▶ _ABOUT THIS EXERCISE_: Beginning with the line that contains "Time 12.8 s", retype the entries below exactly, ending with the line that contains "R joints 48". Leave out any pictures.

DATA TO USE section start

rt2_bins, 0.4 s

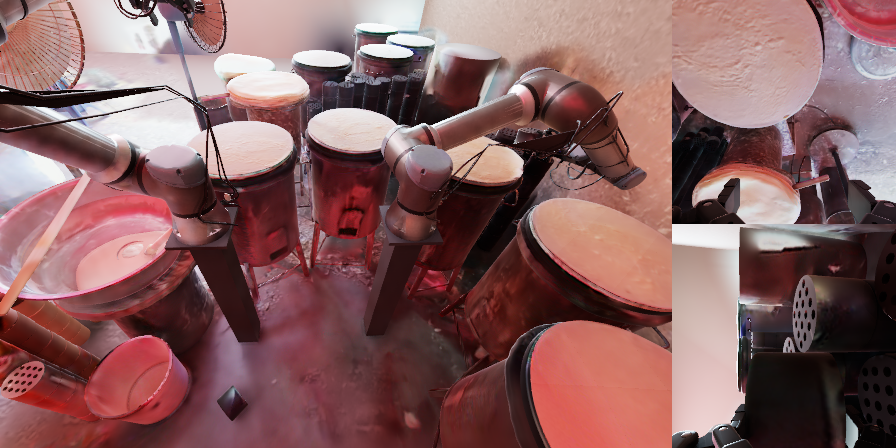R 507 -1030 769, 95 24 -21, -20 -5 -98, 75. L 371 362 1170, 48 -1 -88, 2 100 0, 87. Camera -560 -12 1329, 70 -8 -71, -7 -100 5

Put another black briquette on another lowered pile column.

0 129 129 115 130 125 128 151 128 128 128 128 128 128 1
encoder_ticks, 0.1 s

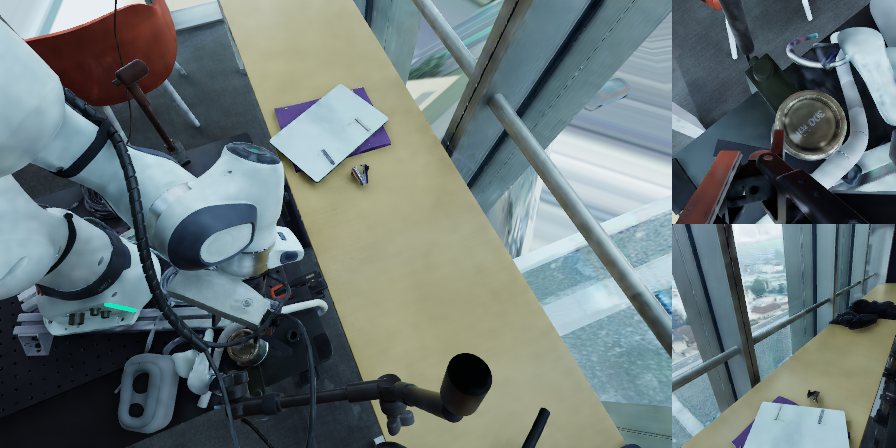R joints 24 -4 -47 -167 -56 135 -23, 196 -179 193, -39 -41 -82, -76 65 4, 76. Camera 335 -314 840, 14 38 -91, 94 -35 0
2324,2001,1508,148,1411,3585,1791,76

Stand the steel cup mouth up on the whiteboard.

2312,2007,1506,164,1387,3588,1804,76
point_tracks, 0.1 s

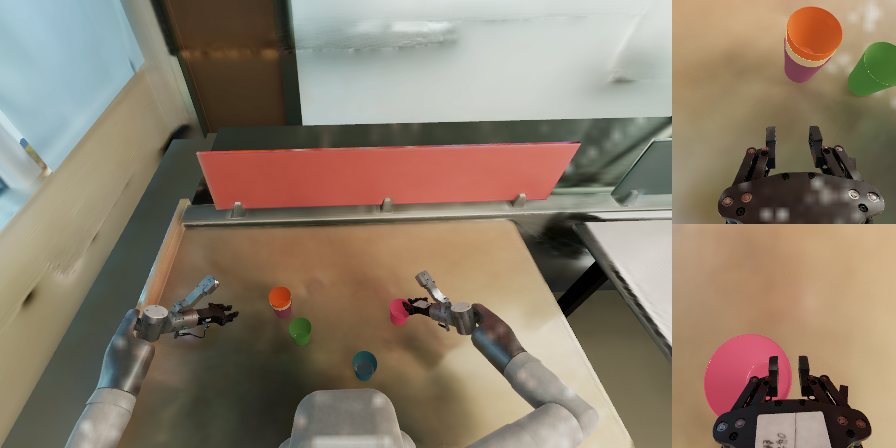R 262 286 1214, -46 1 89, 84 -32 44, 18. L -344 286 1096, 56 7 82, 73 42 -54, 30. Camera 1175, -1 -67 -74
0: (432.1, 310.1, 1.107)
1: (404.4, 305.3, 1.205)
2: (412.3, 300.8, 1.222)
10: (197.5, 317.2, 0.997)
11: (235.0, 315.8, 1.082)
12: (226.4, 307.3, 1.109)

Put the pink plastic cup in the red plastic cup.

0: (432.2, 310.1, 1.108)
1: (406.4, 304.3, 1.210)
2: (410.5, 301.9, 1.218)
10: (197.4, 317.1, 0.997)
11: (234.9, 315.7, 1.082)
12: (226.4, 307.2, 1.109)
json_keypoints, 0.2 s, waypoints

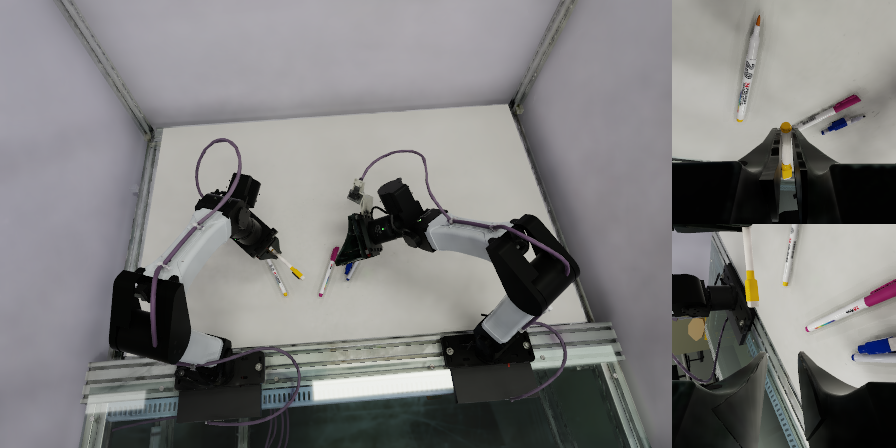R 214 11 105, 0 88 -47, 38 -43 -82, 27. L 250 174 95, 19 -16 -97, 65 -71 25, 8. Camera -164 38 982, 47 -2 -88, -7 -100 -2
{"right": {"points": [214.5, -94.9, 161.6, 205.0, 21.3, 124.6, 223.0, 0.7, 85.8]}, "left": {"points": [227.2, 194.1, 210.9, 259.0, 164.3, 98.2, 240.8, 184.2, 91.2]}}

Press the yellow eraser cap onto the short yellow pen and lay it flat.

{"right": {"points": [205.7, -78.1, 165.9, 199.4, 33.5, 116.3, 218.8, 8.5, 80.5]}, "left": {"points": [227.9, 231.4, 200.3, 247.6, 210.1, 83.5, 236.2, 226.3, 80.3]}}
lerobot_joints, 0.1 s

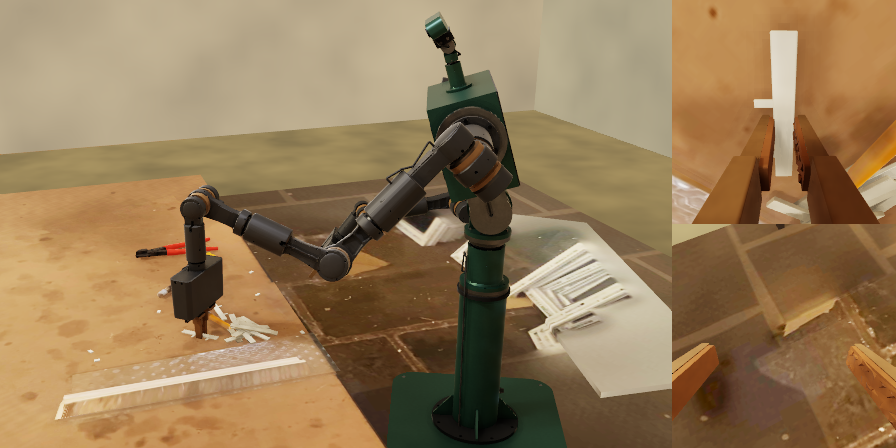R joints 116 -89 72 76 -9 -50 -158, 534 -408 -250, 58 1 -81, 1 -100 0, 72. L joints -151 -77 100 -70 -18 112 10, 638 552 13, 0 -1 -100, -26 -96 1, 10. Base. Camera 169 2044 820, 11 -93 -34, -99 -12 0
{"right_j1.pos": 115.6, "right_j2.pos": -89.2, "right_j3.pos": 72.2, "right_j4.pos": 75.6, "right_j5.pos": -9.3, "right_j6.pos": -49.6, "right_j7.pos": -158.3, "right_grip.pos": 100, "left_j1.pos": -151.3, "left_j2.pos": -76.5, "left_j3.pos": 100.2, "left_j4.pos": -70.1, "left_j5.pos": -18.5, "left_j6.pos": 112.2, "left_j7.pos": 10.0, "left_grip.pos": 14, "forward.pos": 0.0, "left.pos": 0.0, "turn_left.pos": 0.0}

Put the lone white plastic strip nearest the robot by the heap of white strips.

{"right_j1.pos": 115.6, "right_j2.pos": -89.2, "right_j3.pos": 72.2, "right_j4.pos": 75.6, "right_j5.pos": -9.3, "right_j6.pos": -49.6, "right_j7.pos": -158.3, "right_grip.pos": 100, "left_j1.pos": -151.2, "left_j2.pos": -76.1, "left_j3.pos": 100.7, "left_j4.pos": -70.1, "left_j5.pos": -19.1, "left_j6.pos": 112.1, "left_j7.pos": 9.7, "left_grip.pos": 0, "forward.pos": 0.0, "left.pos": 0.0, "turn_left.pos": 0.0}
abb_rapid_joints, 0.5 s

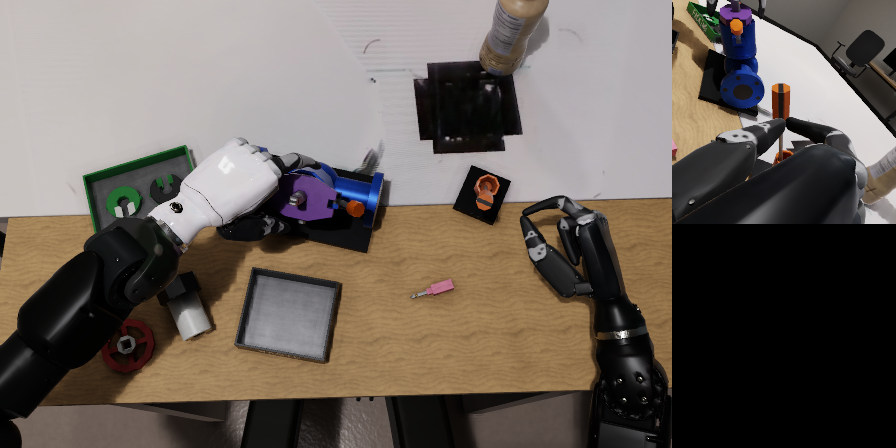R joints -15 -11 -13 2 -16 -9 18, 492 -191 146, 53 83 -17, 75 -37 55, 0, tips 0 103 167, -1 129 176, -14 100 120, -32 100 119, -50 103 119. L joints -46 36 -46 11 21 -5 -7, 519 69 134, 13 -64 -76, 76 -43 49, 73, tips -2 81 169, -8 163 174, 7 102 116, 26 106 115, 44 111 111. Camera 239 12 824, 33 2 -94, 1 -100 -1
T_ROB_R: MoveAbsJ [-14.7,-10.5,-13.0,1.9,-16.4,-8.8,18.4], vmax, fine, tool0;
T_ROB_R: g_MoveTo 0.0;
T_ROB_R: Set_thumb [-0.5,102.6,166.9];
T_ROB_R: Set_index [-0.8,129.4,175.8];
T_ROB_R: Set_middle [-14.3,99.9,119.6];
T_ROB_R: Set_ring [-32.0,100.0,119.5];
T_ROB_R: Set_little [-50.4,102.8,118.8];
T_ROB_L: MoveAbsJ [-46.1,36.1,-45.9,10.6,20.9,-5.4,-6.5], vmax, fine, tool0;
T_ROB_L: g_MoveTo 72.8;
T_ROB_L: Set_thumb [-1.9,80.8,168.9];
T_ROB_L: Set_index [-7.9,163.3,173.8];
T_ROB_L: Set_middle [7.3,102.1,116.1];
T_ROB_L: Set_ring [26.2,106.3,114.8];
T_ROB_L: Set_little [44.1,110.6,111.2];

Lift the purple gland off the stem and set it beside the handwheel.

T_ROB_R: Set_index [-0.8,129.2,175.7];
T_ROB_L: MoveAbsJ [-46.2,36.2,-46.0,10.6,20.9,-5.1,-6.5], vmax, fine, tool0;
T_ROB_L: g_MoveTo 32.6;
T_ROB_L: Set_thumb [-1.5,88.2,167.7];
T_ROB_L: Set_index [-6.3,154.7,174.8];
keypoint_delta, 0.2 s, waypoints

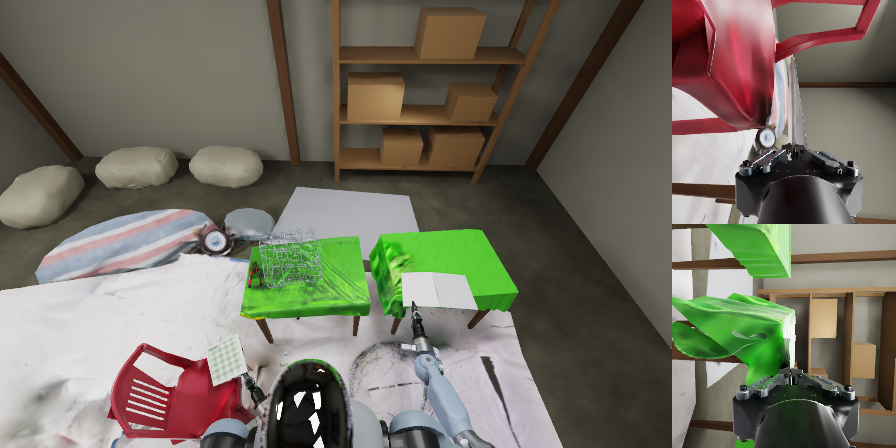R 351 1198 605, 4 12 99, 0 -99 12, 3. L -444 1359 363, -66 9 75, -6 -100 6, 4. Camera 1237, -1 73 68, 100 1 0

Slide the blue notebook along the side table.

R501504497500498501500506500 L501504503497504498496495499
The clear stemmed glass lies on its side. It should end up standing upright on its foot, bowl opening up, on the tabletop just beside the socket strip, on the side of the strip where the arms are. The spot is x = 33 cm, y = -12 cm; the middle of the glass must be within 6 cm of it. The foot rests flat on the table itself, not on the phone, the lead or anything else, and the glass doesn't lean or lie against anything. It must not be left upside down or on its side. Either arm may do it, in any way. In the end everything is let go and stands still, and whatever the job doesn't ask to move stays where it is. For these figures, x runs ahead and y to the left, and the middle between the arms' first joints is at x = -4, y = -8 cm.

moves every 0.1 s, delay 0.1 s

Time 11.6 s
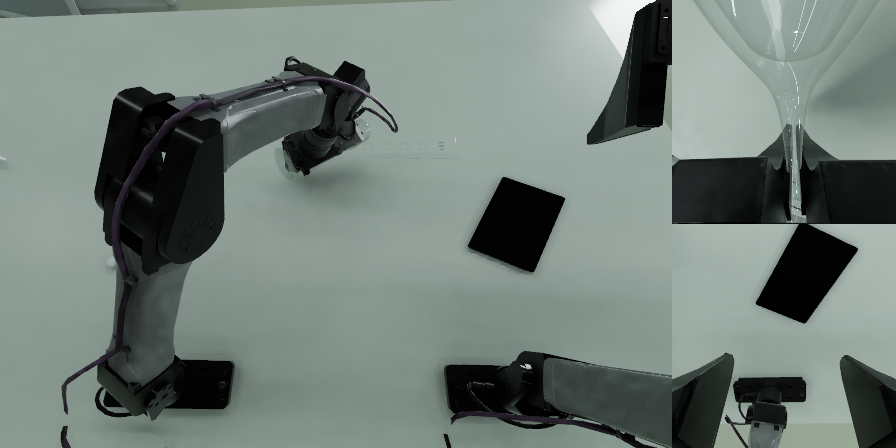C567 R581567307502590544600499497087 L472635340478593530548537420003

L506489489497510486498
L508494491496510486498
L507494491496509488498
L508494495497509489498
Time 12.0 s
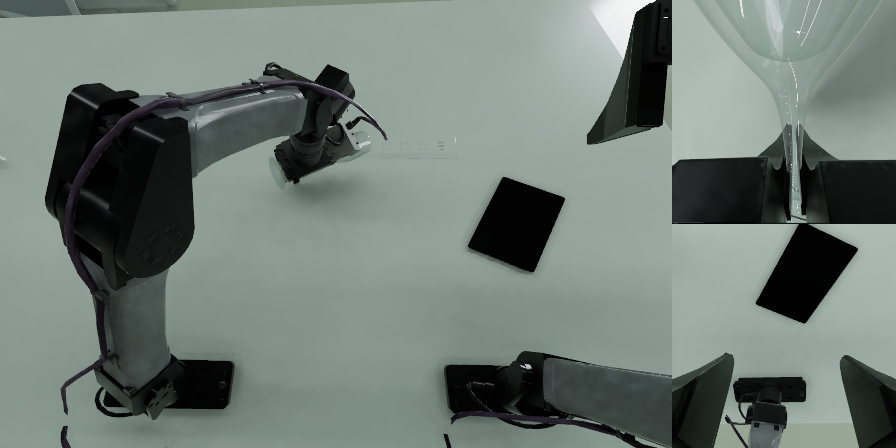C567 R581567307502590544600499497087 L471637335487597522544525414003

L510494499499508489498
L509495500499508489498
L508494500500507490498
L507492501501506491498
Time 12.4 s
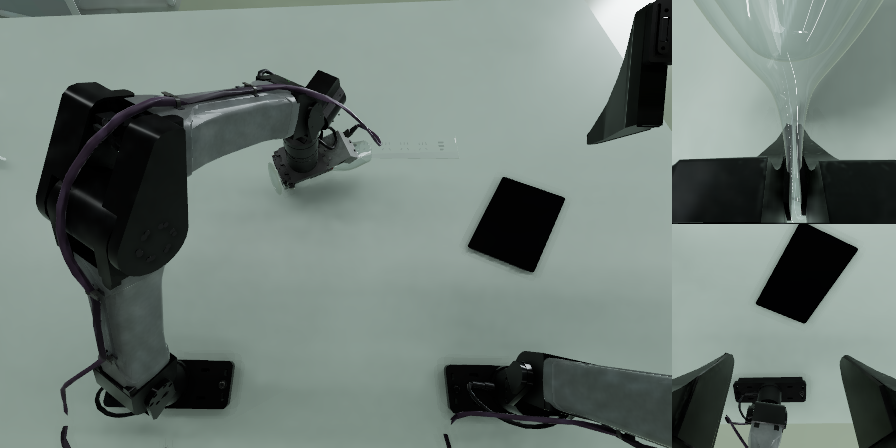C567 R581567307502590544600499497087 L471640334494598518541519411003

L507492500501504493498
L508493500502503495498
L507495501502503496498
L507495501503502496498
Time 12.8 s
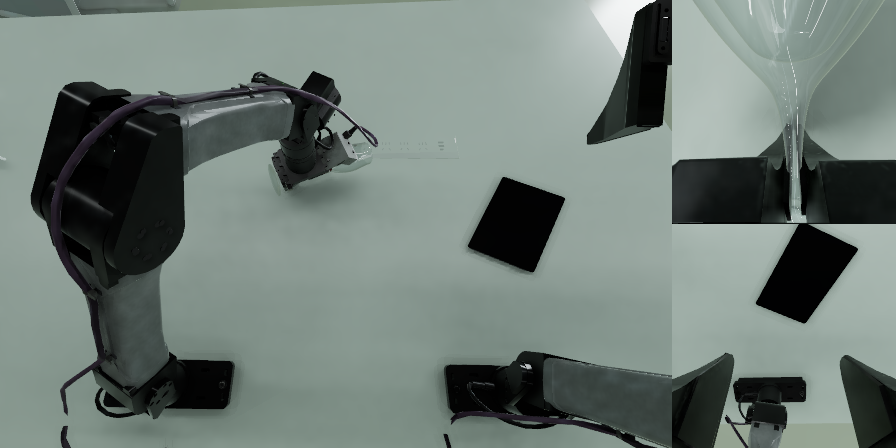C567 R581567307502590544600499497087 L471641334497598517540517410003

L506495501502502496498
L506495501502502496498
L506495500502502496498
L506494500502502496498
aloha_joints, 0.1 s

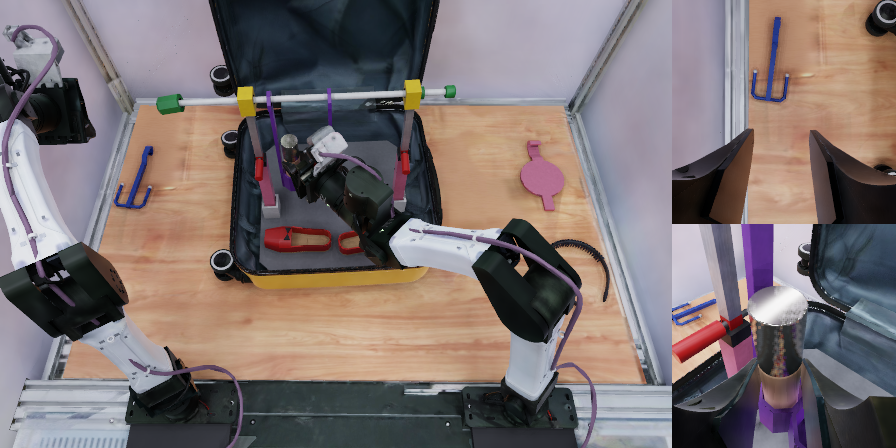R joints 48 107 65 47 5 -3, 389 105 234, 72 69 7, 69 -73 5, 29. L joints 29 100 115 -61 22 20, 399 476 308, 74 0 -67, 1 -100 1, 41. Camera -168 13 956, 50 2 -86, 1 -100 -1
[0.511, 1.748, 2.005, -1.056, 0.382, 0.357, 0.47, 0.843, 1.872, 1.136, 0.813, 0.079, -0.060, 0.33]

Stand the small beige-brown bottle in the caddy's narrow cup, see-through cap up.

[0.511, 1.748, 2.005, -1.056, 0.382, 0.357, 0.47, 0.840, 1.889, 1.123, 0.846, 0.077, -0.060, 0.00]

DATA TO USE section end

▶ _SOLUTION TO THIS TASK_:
Time 12.8 s
C567 R581567307502590544600499497087 L471641334497598517540517410003

L506495501502502496498
L506495501502502496498
L506495500502502496498
L506494500502502496498
aloha_joints, 0.1 s

R joints 48 107 65 47 5 -3, 389 105 234, 72 69 7, 69 -73 5, 29. L joints 29 100 115 -61 22 20, 399 476 308, 74 0 -67, 1 -100 1, 41. Camera -168 13 956, 50 2 -86, 1 -100 -1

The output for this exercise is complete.